A Advocacia do Senado apontou ainda a gravidade das informações falsas divulgadas sobre a vacina. Citou ainda o julgamento no Tribunal Superior Eleitoral sobre as ações contra a chapa Bolsonaro-Mourão. Na visão dos advogados, “o TSE assentou que ficou comprovado o uso ilegal de mídias sociais pelo impetrante no contexto das eleições de 2018 e que sua chapa só não foi cassada porque não foi possível comprovar que essa ilicitude teve o condão de decidir o resultado das eleições”.
“A Comissão Parlamentar de Inquérito, diante da gravíssima “fake news” proferida e difundida pelo impetrante, que já até reconheceu o erro e se desculpou pelo fato, e já às vésperas da aprovação de seu relatório final, procedeu conforme o respectivo mandamento constitucional, determinando a transferência de dados das redes sociais utilizadas para a disseminação de fake news pela assessoria do Presidente da República diretamente ao Supremo Tribunal Federal e ao Procurador-Geral da República, bem como a suspensão de acesso aos respectivos perfis para fins de se evitar a destruição de provas”, ressaltaram.

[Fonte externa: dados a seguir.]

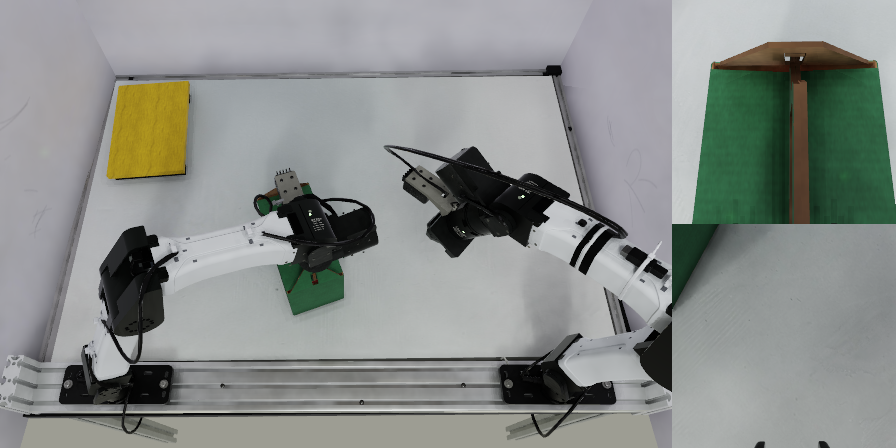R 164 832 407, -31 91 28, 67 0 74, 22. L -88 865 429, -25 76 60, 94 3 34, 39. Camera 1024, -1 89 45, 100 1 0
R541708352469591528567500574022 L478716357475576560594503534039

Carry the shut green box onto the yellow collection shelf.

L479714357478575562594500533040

“Assim, esses dados integram para todos os fins o relatório final aprovado pela Comissão Parlamentar de Inquérito e são imprescindíveis à consecução das medidas determinadas no documento”, prosseguiram.
“A CPI apontou no relatório final a existência de um verdadeiro sistema em torno do Presidente da República, inclusive instrumentalizando suas redes sociais, para
propagação de “fake news” com vistas a promoção de interesses particulares em detrimento até mesmo da saúde dos brasileiros no contexto da pandemia”, concluíram.
Pedido ao Supremo
No pedido ao STF, no último dia 27, a Advocacia-Geral da União afirma que Bolsonaro não pode ser alvo de uma CPI e que o requerimento extrapola as competências da comissão.
“É importante destacar que o impetrante [Bolsonaro] não participou da comissão sequer como testemunha. E nem poderia ser diferente, já que o Presidente da República não pode ser investigado no âmbito de CPIs ou de qualquer outra Comissão Parlamentar, seja a que título for”, diz o texto da AGU ao Supremo.
Segundo a Advocacia-Geral, a CPI inverteu “de forma integral” a garantia dos direitos de Bolsonaro e “determinou a adoção de várias providências em seu desfavor, dentre elas destaca-se a quebra de sigilos dos seus dados telemáticos, quando, repita-se, sequer pode o Presidente da República ser investigado no âmbito da CPI”.
As providências solicitadas pela comissão contra o presidente foram enviadas no dia 27 à Procuradoria-Geral da República para manifestação. Na ação, os senadores pedem que seja dado o prazo de 15 dias para a PGR instaurar investigação. De acordo com o pedido, se a PGR não cumprir o prazo, a CPI reivindica ao STF, com base no artigo 103 da Constituição, que autorize entidades como o Conselho Federal da Ordem dos Advogados do Brasil (OAB), partidos políticos e até governadores, a assumir a prerrogativa de pedir a abertura de inquérito e propor ações penais contra Bolsonaro na Justiça.
Segundo o documento da CPI, Bolsonaro foi autor nos últimos 18 meses “de declarações que minimizaram a pandemia, que promoveram tratamentos sem comprovação científica e que repudiaram as vacinas, validando, na mais alta esfera política e midiática, a desinformação circulada nos perfis oficiais de instituições federais”.
Para os senadores, “é urgente a adoção de reação enérgica para garantia dos direitos fundamentais assegurados pela Constituição, em especial o direito à vida e o direito à informação, ora vergastados (açoitados) pelo próprio presidente da República, com utilização de recursos materiais e imateriais de poder que deveriam estar a serviço da sociedade e de suas instituições”.